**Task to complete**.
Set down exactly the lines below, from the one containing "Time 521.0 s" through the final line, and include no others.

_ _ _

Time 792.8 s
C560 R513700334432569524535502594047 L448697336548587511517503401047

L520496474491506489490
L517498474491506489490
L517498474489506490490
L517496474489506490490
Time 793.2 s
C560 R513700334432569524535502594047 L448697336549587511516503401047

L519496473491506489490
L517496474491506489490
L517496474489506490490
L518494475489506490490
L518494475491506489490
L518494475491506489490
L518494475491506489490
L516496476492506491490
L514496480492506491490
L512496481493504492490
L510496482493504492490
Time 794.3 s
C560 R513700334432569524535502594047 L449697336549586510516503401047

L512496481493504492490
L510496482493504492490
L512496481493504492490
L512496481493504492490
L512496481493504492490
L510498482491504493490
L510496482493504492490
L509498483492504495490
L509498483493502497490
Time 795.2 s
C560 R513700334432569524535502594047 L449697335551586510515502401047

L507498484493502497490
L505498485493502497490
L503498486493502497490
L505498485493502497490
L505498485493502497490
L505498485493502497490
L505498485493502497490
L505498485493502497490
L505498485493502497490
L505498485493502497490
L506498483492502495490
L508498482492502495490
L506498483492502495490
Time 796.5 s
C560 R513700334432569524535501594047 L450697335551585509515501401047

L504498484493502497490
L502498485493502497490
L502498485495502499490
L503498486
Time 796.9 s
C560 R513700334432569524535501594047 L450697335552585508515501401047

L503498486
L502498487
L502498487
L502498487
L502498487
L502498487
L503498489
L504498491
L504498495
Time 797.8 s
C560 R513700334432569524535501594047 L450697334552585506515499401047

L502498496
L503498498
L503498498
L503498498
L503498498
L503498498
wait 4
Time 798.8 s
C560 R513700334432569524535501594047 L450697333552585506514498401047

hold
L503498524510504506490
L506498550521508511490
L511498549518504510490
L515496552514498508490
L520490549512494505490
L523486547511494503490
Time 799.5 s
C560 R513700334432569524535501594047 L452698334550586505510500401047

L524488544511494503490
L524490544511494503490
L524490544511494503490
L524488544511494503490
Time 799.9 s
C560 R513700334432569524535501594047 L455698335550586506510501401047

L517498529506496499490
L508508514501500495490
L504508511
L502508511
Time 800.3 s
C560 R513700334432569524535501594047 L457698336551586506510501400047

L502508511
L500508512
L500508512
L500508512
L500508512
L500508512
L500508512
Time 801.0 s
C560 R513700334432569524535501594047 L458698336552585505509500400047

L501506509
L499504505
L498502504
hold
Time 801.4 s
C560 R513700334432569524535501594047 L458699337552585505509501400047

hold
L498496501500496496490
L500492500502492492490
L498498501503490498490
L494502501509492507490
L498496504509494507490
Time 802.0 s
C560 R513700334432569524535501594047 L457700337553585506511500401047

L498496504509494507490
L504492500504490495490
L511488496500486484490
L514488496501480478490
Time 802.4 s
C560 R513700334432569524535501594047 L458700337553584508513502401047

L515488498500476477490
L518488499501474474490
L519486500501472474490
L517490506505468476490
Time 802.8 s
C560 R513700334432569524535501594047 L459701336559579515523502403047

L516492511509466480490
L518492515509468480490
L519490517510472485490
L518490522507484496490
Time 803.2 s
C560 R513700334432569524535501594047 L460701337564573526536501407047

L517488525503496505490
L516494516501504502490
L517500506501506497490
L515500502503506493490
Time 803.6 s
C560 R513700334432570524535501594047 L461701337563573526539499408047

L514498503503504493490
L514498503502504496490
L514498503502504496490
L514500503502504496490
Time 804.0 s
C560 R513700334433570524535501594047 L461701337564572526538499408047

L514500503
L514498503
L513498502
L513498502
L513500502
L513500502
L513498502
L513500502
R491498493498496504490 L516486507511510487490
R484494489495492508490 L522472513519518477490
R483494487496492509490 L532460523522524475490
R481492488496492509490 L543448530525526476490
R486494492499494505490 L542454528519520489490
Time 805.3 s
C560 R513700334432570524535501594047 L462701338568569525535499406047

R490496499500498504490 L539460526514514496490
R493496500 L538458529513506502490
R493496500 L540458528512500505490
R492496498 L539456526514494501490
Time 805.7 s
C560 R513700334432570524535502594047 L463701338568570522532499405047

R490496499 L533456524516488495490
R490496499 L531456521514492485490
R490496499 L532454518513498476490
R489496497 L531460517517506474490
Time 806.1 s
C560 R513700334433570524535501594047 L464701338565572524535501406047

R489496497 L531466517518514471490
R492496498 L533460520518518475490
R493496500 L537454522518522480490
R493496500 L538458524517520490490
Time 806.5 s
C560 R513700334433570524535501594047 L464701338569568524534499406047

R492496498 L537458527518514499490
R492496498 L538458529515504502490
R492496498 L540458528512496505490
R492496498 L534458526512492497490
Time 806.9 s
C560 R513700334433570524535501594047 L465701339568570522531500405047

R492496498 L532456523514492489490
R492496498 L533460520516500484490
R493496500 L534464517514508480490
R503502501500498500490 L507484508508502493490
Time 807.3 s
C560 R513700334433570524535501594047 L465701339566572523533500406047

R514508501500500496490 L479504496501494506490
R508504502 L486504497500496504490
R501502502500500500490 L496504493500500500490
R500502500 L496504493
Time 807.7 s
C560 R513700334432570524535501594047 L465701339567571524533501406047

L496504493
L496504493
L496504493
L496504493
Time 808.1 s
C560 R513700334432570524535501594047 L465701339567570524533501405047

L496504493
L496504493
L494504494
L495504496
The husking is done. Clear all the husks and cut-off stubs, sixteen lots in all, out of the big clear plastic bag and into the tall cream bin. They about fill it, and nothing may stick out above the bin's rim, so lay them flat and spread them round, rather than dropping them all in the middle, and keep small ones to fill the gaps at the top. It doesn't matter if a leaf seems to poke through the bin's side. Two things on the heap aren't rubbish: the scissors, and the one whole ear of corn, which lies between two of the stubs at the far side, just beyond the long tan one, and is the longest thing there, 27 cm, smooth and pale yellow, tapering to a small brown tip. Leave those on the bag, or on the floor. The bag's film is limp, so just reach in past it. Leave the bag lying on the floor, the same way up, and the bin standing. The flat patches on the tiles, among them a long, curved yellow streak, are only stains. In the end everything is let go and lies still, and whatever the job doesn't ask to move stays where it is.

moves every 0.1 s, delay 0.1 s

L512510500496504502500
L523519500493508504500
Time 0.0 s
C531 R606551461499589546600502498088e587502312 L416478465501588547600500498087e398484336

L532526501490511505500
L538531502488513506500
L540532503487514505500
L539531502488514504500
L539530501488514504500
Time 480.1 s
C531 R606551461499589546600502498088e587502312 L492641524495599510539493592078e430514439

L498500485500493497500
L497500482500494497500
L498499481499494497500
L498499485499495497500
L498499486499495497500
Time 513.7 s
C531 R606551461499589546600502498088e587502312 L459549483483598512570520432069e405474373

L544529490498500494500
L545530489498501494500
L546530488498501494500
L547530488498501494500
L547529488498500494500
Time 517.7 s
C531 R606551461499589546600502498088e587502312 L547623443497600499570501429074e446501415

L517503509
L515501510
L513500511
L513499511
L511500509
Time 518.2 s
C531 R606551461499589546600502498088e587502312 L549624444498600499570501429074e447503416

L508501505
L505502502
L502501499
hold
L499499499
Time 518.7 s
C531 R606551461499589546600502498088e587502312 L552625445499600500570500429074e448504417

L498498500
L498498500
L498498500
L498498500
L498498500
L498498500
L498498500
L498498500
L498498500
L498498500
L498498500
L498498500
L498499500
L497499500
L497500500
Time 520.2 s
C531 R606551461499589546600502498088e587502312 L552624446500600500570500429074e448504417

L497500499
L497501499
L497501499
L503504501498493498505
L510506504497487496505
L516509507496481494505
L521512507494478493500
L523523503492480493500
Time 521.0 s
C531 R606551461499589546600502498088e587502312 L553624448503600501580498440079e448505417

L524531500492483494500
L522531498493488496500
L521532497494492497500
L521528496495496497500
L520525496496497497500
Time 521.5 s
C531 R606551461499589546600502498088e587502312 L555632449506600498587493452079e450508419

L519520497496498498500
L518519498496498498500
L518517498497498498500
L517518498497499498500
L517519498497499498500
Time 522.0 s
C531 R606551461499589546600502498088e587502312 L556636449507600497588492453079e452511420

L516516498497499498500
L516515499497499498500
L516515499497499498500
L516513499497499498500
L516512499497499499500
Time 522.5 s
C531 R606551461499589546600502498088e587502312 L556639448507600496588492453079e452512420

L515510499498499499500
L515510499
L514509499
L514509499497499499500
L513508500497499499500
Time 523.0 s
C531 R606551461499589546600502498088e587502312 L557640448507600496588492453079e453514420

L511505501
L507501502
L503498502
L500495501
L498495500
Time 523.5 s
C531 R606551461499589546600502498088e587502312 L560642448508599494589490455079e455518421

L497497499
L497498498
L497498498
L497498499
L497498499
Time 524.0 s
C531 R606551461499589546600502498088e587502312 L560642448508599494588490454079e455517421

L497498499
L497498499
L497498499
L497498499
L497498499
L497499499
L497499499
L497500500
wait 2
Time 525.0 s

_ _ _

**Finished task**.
Time 521.0 s
C531 R606551461499589546600502498088e587502312 L553624448503600501580498440079e448505417

L524531500492483494500
L522531498493488496500
L521532497494492497500
L521528496495496497500
L520525496496497497500
Time 521.5 s
C531 R606551461499589546600502498088e587502312 L555632449506600498587493452079e450508419

L519520497496498498500
L518519498496498498500
L518517498497498498500
L517518498497499498500
L517519498497499498500
Time 522.0 s
C531 R606551461499589546600502498088e587502312 L556636449507600497588492453079e452511420

L516516498497499498500
L516515499497499498500
L516515499497499498500
L516513499497499498500
L516512499497499499500
Time 522.5 s
C531 R606551461499589546600502498088e587502312 L556639448507600496588492453079e452512420

L515510499498499499500
L515510499
L514509499
L514509499497499499500
L513508500497499499500
Time 523.0 s
C531 R606551461499589546600502498088e587502312 L557640448507600496588492453079e453514420

L511505501
L507501502
L503498502
L500495501
L498495500
Time 523.5 s
C531 R606551461499589546600502498088e587502312 L560642448508599494589490455079e455518421

L497497499
L497498498
L497498498
L497498499
L497498499
Time 524.0 s
C531 R606551461499589546600502498088e587502312 L560642448508599494588490454079e455517421

L497498499
L497498499
L497498499
L497498499
L497498499
L497499499
L497499499
L497500500
wait 2
Time 525.0 s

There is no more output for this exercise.